As a die-hard Yankee fan, who watched the self-obsessed Mattingly play in dozens of games at Yankee Stadium from 1982-1995, it was infuriating how many times this .307 lifetime hitter would swing for a single, when only an extra-base hit or home run would do. Mattingly maddeningly played “small ball”, and it reflected his lackluster leadership of the Yankees during 14 seasons. He lacked the Derek Jeter quality of grit and team-centeredness that made the Yankees into a world class championship team, again and again. He lacked the grace, big-game sense and fan-friendliness of his successor, Tino Martinez. In fact, in half as many years with the Yankees–seven–Tino hit almost as many home runs (192) as Mattingly’s paltry total of 222 round-trippers over 14 years. In that same seven year stint with the Yankees, Tino helped lead the team to four (count ‘em, Donny Baseball, FOUR) World Championships with more than 700 RBI– only 300 less than Mattingly mustered in twice as many years. Tino got it–it wasn’t all about him; Mattingly didn’t. And Tino never once got nasty with fans nor with the press, was never an ungrateful boor, nor defended the ugly tactics of anyone like Chase Utley. Baseball was a sport he loved, and he respected the humanity of his teammates and of players on other teams. In Tino Martinez’ high-class playbook, misplaced aggression had no place on the field.

Not so, Don Mattingly.

“I look at it as a baseball play,” Mattingly said before Utley’s suspension was announced. “It was a hard, aggressive, legal slide to me. “Our organization is proud of the way Chase plays. We love the way he plays. He’s got a reputation for playing the game right, playing it hard, and we’re behind him 100 percent.”
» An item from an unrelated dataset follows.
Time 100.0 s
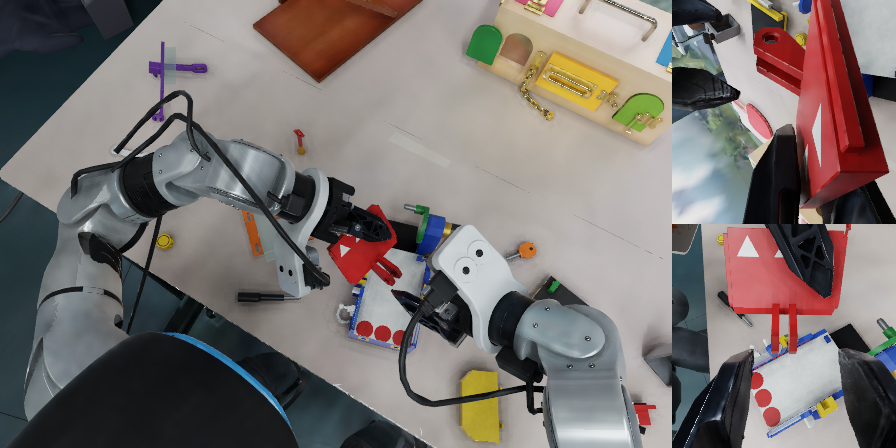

Just like Mattingly was once behind the New York fans and media 100 percent–which was never. So here’s the guy canonized by Yankee fans for being a work-a-day player, and promoted to LA Dodger coach by then-Dodger Manager Joe Torre because Torre felt sorry that Donny Baseball never won a World Championship while he was with the Yankees. So how does the ingrate respond in his first national test as a big-league manager in the playoffs? He attacks the fans and the media of New York who lionized him for his leaderless play, during the longest Championship drought in the history of the New York Yankees.

Seems like “Dummy Baseball” is a more appropriate name for the Dodger Manager who is still clueless about leadership.